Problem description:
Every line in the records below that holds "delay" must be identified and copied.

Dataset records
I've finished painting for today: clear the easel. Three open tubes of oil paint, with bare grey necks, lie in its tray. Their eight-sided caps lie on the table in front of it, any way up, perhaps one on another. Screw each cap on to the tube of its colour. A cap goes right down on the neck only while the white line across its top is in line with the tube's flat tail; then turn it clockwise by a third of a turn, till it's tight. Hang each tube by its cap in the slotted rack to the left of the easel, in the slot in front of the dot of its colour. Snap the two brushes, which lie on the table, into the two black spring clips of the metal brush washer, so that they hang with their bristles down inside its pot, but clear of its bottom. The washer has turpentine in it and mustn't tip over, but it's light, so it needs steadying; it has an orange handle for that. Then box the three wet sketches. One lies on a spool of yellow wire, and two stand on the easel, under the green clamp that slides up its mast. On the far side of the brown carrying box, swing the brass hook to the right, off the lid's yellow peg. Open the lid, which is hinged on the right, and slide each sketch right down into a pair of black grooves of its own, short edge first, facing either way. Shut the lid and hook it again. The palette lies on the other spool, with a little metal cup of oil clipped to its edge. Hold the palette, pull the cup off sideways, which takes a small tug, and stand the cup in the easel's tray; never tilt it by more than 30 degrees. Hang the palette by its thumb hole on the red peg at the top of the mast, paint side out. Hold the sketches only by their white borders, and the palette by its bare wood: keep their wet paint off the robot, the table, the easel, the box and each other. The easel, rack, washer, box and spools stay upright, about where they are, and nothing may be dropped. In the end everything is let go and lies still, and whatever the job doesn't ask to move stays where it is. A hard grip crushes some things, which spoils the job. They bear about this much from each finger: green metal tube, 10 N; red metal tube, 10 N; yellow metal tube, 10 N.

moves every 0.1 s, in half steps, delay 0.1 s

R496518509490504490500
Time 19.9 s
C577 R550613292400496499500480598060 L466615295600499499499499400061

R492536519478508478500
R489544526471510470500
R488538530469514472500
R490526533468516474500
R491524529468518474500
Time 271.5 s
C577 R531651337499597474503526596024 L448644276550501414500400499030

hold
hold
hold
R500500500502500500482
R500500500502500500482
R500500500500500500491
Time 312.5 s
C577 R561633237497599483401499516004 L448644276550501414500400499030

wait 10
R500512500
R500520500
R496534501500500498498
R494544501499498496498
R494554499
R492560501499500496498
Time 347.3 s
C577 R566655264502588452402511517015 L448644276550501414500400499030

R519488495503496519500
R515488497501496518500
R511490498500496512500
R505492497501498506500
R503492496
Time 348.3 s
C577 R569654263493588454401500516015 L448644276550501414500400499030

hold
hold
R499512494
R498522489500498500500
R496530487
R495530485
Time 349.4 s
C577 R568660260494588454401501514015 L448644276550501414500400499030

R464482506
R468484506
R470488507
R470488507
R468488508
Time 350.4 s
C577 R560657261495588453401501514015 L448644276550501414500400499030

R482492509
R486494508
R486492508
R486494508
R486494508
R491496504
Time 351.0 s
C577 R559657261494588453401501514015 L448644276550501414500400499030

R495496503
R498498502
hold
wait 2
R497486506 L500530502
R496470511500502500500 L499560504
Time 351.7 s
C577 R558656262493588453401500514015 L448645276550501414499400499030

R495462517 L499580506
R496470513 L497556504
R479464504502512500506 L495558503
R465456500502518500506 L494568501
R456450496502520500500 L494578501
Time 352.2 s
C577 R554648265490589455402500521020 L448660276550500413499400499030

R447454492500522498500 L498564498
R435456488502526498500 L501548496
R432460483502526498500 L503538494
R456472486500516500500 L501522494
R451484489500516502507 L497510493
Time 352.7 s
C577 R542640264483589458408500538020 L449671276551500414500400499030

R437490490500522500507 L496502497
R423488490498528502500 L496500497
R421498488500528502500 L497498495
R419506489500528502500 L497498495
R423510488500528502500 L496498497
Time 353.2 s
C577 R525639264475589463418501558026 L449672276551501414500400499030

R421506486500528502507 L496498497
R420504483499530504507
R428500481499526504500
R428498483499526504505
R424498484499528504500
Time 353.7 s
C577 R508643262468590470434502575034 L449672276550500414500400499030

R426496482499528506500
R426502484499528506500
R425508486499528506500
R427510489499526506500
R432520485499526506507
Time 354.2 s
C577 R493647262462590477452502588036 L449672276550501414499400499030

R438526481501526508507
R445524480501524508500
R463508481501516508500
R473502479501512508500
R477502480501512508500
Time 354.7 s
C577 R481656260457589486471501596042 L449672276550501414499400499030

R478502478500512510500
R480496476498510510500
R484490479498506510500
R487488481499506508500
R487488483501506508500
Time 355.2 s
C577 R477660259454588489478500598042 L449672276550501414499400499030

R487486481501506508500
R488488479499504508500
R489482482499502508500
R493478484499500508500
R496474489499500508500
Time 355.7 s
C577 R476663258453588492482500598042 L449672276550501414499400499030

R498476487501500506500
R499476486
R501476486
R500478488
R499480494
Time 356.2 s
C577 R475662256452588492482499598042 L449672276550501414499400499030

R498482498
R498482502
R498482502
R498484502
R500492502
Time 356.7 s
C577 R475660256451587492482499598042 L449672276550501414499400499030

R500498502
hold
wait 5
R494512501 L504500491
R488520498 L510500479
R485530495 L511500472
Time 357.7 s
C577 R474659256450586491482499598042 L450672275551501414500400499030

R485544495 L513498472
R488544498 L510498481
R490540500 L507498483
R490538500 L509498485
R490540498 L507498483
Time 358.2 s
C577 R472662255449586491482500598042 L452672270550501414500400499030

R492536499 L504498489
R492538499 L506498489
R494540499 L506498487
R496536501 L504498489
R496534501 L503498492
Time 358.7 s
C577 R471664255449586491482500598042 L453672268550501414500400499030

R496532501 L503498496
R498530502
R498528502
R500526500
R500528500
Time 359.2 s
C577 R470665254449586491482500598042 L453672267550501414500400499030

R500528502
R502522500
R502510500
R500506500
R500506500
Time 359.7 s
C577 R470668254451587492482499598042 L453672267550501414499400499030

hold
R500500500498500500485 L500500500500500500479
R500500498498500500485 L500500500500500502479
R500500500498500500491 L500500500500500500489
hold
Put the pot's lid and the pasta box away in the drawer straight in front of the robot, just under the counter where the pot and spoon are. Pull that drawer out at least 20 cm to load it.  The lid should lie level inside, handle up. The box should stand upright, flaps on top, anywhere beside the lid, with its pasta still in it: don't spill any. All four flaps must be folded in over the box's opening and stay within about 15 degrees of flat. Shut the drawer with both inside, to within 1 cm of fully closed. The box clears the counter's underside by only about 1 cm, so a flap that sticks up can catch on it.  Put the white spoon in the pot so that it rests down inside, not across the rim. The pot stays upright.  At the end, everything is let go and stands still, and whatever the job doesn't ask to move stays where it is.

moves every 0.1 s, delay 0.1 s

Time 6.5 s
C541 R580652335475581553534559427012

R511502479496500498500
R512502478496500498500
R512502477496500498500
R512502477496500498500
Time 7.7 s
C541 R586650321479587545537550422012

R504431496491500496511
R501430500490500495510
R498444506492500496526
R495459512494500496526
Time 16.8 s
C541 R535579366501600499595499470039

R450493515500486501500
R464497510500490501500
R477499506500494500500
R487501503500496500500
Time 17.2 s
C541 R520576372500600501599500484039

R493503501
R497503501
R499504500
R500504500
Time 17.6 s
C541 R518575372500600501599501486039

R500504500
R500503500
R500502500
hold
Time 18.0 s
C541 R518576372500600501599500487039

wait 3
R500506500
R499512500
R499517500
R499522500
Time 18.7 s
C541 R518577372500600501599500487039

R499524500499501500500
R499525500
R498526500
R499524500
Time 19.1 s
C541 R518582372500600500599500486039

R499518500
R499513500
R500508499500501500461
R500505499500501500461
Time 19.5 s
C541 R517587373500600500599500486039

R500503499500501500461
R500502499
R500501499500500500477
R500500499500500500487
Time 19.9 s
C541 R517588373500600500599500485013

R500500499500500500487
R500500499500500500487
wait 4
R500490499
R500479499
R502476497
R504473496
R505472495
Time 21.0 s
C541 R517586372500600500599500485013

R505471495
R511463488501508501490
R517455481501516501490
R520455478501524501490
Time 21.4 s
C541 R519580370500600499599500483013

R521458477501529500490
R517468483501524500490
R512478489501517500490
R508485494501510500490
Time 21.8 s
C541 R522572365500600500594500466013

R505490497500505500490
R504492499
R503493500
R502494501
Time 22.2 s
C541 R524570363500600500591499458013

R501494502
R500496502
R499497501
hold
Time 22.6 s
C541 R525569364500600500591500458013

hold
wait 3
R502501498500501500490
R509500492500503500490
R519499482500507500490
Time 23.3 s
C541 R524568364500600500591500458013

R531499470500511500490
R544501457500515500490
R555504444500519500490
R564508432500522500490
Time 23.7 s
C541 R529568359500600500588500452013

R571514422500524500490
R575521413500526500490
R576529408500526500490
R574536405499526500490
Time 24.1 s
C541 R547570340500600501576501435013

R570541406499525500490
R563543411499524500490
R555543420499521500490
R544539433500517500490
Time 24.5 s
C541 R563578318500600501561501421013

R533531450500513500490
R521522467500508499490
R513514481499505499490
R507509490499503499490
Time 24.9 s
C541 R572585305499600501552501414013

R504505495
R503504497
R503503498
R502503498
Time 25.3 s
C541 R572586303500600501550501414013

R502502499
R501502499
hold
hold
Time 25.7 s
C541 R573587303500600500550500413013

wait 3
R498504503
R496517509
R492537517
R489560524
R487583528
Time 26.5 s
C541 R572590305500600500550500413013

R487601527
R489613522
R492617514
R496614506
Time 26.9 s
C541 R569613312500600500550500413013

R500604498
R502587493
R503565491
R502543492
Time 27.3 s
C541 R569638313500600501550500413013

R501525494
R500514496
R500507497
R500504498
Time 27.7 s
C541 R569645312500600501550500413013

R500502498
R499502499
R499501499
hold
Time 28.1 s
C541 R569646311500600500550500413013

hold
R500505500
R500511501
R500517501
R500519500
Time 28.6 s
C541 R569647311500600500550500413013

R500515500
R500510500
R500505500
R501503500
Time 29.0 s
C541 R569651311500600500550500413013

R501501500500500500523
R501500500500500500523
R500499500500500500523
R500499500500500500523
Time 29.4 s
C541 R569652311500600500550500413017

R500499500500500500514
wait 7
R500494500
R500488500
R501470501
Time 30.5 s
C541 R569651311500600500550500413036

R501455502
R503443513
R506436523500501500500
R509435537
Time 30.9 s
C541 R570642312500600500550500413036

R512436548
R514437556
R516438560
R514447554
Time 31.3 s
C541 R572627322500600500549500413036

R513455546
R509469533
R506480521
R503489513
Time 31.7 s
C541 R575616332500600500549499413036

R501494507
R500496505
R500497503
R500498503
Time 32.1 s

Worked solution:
moves every 0.1 s, in half steps, delay 0.1 s
moves every 0.1 s, delay 0.1 s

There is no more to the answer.